La fama de mufa operaba sobre un salto mágico entre el supuesto sustento real (la lista de desgracias que se invocaba) y la creencia irreductible (causa y efecto, por descontados) en el poder fulmíneo del jettatore. El daño político era mayúsculo, porque tocaba las fibras sensibles de ese halo de irrealidad que fortalecía la realidad del menemismo. Pasado el poder, fue ahí donde se refugió: en el efecto de irrealidad, un poco como en la quinta de Gostanián (otro refugio) cuando se sentó a leer un libro (a dar a ver que lo leía). Efecto de irrealidad retroactivo, en la manera en que evocamos aquellos tiempos, “los 90”. Y efecto de irrealidad en el presente: la existencia en la inexistencia de ese remanente de Menem, que no deja de ser Menem, que vota como si fuera otro la reversión de las nefastas privatizaciones, que asiste como si fuera otro a las novedades judiciales sobre la voladura de Río Tercero.

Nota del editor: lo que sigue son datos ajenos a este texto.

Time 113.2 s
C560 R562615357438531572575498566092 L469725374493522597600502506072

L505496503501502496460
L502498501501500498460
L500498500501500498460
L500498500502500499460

La burbuja de irrealidad menemista alguna vez abarcó el país entero; ahora alcanza para que se guarezcan ahí el propio Menem, sus secuaces más próximos, el núcleo de sus seres queridos. ¿Qué hará la muerte con él, cuando le llegue, como a todos nos ha de llegar? ¿Lo devolverá, para nosotros, a la nitidez tangible de la realidad del mundo o profundizará la irrealidad y la asentará en él para siempre?
*Escritor. Licenciado y doctor en Letras por la Universidad Nacional de Buenos Aires.